Review: FINAL PORTRAIT

Be patient. Sit still. Keep working. Keep your coat on, shirt buttoned to the top, tie in place, even in the sweltering heat.

Eventually, if you’re lucky, you’ll make something magical, something artful. Or maybe you won’t. The process is frustrating and often ends badly.

“Final Portrait” is about a young man named James Lord (Armie Hammer), who dutifully sits for a portrait by experienced artist Alberto Giacometti (Geoffrey Rush). What Lord thought might take a day, turns into two weeks or more. It’s an endurance test, as Giacometti just can’t decide when the portrait is finished. The question is: will Lord decide for him?

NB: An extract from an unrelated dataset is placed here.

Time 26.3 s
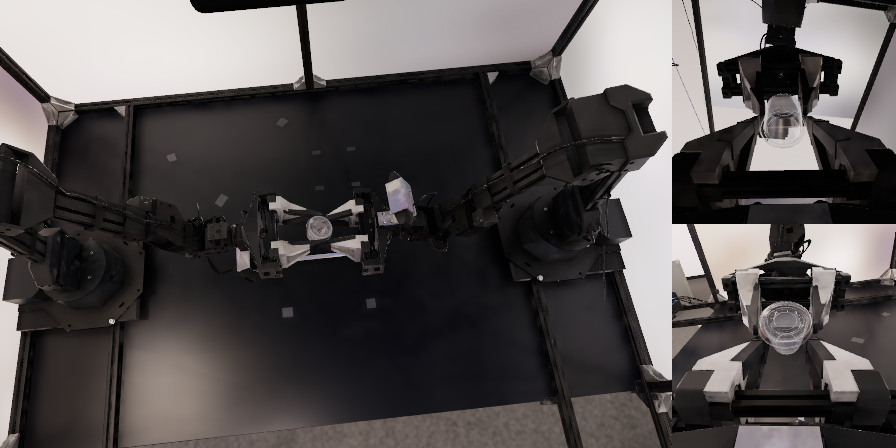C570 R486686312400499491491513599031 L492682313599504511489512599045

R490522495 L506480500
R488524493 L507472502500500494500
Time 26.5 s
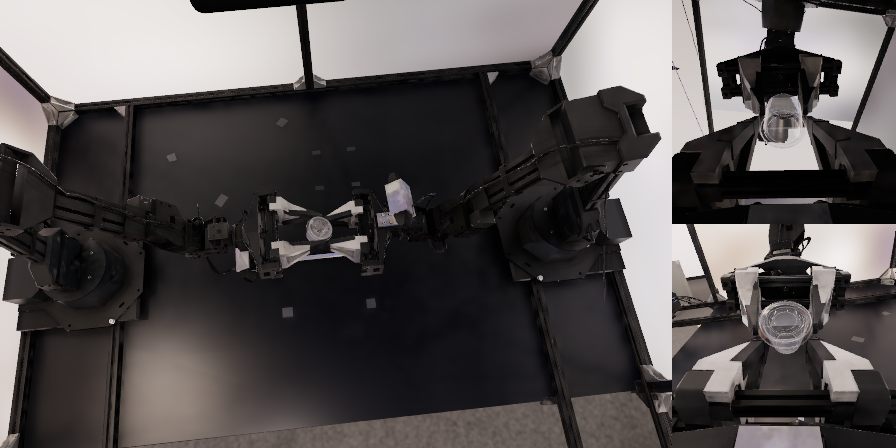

Directed well by actor and director Stanley Tucci (see his wonderful “Big Night”), “Final Portrait” can try viewer patience. And that is exactly the point. Rush and Hammer are excellent, and Tucci collaborator, and charmer Tony Shalhoub (“Monk”) appears in a significant role.

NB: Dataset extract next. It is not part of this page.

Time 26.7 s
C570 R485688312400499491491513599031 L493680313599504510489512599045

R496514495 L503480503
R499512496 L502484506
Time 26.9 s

What works about Tucci’s film is that it borrows from a tiny actual event that allegedly took place in the 1960s and explores the creative process in a meaningful way. Tucci, who also writes here, makes maximum use of Rush’s crusty persona. He is very credible in the role of the famous artist, who lives life by his own set of rules. And the straight man is Hammer, who as Lord, uses his relative youth to exude transition spurred on by experience. One of those experiences is sitting for Giacometti. Hammer plays Lord calmly not overshadowing Rush, rather complementing him as it may have happened in real life.

A microcosm, encapsulating in miniature the characteristics of the artist process, “Final Portrait” is as frustrating to watch as it is important to experience.